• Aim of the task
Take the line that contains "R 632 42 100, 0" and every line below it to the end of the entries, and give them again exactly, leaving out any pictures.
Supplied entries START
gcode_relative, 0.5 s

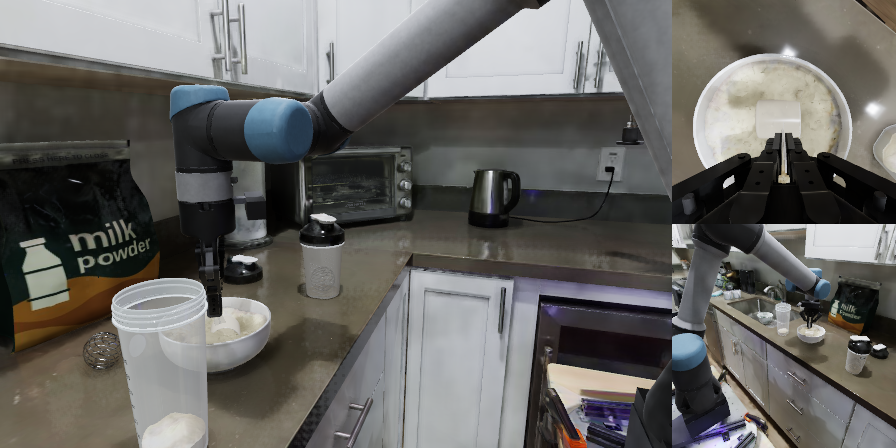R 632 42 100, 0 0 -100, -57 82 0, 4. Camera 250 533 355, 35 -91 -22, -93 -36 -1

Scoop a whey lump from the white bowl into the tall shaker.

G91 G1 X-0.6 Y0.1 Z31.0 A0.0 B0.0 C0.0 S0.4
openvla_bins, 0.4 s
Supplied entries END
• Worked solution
R 632 42 100, 0 0 -100, -57 82 0, 4. Camera 250 533 355, 35 -91 -22, -93 -36 -1

Scoop a whey lump from the white bowl into the tall shaker.

G91 G1 X-0.6 Y0.1 Z31.0 A0.0 B0.0 C0.0 S0.4
openvla_bins, 0.4 s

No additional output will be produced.